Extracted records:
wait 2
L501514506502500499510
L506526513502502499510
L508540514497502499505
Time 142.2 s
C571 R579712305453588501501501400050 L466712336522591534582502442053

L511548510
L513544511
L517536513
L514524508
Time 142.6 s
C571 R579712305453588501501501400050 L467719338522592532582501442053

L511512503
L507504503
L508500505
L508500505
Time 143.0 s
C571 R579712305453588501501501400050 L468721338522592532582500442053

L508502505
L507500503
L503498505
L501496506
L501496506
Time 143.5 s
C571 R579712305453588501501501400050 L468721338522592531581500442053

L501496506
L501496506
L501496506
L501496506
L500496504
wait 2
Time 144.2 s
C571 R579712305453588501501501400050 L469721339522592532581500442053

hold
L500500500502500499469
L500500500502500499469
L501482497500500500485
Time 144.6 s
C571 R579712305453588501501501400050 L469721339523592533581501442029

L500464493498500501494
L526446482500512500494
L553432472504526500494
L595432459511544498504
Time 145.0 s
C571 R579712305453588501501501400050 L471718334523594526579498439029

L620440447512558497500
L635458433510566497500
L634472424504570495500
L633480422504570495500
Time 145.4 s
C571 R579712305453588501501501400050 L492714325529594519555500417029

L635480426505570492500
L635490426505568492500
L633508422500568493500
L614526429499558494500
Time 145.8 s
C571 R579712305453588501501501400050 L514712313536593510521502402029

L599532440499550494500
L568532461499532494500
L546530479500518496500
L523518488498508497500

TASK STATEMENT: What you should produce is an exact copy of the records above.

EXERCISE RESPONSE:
wait 2
L501514506502500499510
L506526513502502499510
L508540514497502499505
Time 142.2 s
C571 R579712305453588501501501400050 L466712336522591534582502442053

L511548510
L513544511
L517536513
L514524508
Time 142.6 s
C571 R579712305453588501501501400050 L467719338522592532582501442053

L511512503
L507504503
L508500505
L508500505
Time 143.0 s
C571 R579712305453588501501501400050 L468721338522592532582500442053

L508502505
L507500503
L503498505
L501496506
L501496506
Time 143.5 s
C571 R579712305453588501501501400050 L468721338522592531581500442053

L501496506
L501496506
L501496506
L501496506
L500496504
wait 2
Time 144.2 s
C571 R579712305453588501501501400050 L469721339522592532581500442053

hold
L500500500502500499469
L500500500502500499469
L501482497500500500485
Time 144.6 s
C571 R579712305453588501501501400050 L469721339523592533581501442029

L500464493498500501494
L526446482500512500494
L553432472504526500494
L595432459511544498504
Time 145.0 s
C571 R579712305453588501501501400050 L471718334523594526579498439029

L620440447512558497500
L635458433510566497500
L634472424504570495500
L633480422504570495500
Time 145.4 s
C571 R579712305453588501501501400050 L492714325529594519555500417029

L635480426505570492500
L635490426505568492500
L633508422500568493500
L614526429499558494500
Time 145.8 s
C571 R579712305453588501501501400050 L514712313536593510521502402029

L599532440499550494500
L568532461499532494500
L546530479500518496500
L523518488498508497500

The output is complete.